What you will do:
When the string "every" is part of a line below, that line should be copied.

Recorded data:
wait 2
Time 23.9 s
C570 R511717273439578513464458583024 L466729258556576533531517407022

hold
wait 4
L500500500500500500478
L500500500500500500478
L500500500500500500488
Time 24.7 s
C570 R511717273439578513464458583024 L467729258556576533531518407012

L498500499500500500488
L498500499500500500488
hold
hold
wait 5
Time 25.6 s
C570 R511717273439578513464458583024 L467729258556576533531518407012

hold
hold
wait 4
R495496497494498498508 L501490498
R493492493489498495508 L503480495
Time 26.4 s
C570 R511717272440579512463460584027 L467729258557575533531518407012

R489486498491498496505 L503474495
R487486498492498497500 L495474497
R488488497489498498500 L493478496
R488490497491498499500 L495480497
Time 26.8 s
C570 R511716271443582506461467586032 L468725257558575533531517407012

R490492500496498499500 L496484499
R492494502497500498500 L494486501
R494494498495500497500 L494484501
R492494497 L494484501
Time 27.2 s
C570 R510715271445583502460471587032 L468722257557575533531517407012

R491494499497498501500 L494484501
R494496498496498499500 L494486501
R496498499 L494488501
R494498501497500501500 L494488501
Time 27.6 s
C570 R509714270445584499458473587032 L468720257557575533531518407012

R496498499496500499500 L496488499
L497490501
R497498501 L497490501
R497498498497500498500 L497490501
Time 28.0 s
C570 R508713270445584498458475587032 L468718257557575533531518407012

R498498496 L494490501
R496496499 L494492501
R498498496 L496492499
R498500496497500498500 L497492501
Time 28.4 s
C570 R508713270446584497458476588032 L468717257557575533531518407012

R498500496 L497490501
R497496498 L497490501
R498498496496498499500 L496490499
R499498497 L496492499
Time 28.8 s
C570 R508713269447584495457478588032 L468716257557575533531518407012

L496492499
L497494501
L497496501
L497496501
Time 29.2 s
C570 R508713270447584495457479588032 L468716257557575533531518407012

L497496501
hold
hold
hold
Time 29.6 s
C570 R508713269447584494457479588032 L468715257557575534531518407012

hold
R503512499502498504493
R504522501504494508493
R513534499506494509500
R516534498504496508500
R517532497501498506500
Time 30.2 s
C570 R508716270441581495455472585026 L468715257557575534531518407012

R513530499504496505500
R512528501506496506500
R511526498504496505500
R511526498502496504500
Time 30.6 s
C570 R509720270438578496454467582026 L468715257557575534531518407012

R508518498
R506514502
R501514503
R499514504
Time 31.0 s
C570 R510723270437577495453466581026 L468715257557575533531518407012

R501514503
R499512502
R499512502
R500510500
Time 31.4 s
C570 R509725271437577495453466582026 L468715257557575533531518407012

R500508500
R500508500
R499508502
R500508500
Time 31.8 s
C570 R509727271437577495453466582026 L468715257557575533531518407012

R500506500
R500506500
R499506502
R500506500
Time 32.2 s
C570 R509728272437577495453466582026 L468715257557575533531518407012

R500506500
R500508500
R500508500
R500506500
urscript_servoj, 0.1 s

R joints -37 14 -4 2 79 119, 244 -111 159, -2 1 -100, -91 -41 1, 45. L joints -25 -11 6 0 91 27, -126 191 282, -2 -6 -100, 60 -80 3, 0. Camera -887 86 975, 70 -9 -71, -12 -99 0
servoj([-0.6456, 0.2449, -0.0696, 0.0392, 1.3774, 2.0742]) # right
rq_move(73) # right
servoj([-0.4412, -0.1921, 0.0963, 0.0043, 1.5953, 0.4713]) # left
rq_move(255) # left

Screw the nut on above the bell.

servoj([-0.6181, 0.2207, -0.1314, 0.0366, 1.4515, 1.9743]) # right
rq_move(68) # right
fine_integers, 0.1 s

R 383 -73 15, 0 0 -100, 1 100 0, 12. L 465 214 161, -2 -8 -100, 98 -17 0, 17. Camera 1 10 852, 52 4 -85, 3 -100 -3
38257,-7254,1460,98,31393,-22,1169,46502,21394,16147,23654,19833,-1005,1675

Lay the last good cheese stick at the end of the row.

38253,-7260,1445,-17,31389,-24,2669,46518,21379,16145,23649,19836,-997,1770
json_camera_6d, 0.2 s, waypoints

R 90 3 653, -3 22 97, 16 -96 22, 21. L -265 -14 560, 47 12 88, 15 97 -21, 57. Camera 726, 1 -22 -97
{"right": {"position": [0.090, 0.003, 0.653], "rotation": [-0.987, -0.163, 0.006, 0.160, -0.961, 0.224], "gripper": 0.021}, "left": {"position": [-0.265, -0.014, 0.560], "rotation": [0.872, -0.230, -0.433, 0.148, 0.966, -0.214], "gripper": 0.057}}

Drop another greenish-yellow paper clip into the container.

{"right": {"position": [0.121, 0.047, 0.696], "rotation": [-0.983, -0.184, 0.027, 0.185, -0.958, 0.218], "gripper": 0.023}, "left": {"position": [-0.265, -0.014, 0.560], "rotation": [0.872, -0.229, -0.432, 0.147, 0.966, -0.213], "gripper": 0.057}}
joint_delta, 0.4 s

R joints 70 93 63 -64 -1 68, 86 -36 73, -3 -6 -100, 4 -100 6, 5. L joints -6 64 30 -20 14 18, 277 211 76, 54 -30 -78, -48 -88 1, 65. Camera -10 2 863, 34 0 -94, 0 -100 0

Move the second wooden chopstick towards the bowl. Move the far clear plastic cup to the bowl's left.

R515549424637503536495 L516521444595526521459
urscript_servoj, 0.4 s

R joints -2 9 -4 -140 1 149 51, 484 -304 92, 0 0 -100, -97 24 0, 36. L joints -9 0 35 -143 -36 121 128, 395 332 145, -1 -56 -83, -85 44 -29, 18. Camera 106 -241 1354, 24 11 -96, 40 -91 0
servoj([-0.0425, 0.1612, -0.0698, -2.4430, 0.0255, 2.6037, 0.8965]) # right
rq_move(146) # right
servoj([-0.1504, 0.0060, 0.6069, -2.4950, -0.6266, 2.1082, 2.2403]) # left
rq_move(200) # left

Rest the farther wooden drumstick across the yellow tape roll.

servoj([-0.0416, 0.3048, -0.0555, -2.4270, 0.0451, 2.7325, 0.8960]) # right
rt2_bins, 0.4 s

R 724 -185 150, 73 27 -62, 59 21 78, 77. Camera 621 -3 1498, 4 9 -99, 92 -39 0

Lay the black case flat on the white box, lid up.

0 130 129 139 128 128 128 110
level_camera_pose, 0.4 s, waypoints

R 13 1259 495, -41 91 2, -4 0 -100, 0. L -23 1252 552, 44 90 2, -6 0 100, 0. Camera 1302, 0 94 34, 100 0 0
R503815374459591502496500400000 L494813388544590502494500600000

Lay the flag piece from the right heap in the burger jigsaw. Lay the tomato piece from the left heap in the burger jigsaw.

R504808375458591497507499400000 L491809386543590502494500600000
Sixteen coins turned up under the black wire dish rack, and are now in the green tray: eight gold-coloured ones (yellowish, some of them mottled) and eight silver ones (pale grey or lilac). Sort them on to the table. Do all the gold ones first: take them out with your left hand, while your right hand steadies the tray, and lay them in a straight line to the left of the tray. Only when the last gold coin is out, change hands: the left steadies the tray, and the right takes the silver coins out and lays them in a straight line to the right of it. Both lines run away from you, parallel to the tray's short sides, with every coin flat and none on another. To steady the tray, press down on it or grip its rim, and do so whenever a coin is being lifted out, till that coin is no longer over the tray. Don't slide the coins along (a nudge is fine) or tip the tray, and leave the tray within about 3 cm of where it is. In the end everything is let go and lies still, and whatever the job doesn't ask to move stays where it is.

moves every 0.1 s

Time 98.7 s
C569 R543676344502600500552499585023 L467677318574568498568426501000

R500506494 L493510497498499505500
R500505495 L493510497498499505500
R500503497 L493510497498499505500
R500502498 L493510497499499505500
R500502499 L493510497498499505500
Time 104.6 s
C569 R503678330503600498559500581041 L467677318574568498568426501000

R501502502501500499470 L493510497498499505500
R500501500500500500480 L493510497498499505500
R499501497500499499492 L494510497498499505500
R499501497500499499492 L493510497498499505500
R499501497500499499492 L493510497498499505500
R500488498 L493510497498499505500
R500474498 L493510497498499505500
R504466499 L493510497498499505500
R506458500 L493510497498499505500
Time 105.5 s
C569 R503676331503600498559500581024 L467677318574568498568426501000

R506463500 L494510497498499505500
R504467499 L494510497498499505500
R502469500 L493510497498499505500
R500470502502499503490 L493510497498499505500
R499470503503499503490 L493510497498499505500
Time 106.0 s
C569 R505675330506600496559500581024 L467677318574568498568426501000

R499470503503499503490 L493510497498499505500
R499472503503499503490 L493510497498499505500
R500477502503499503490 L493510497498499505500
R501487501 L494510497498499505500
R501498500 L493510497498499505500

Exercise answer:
Sixteen coins turned up under the black wire dish rack, and are now in the green tray: eight gold-coloured ones (yellowish, some of them mottled) and eight silver ones (pale grey or lilac). Sort them on to the table. Do all the gold ones first: take them out with your left hand, while your right hand steadies the tray, and lay them in a straight line to the left of the tray. Only when the last gold coin is out, change hands: the left steadies the tray, and the right takes the silver coins out and lays them in a straight line to the right of it. Both lines run away from you, parallel to the tray's short sides, with every coin flat and none on another. To steady the tray, press down on it or grip its rim, and do so whenever a coin is being lifted out, till that coin is no longer over the tray. Don't slide the coins along (a nudge is fine) or tip the tray, and leave the tray within about 3 cm of where it is. In the end everything is let go and lies still, and whatever the job doesn't ask to move stays where it is.
moves every 0.1 s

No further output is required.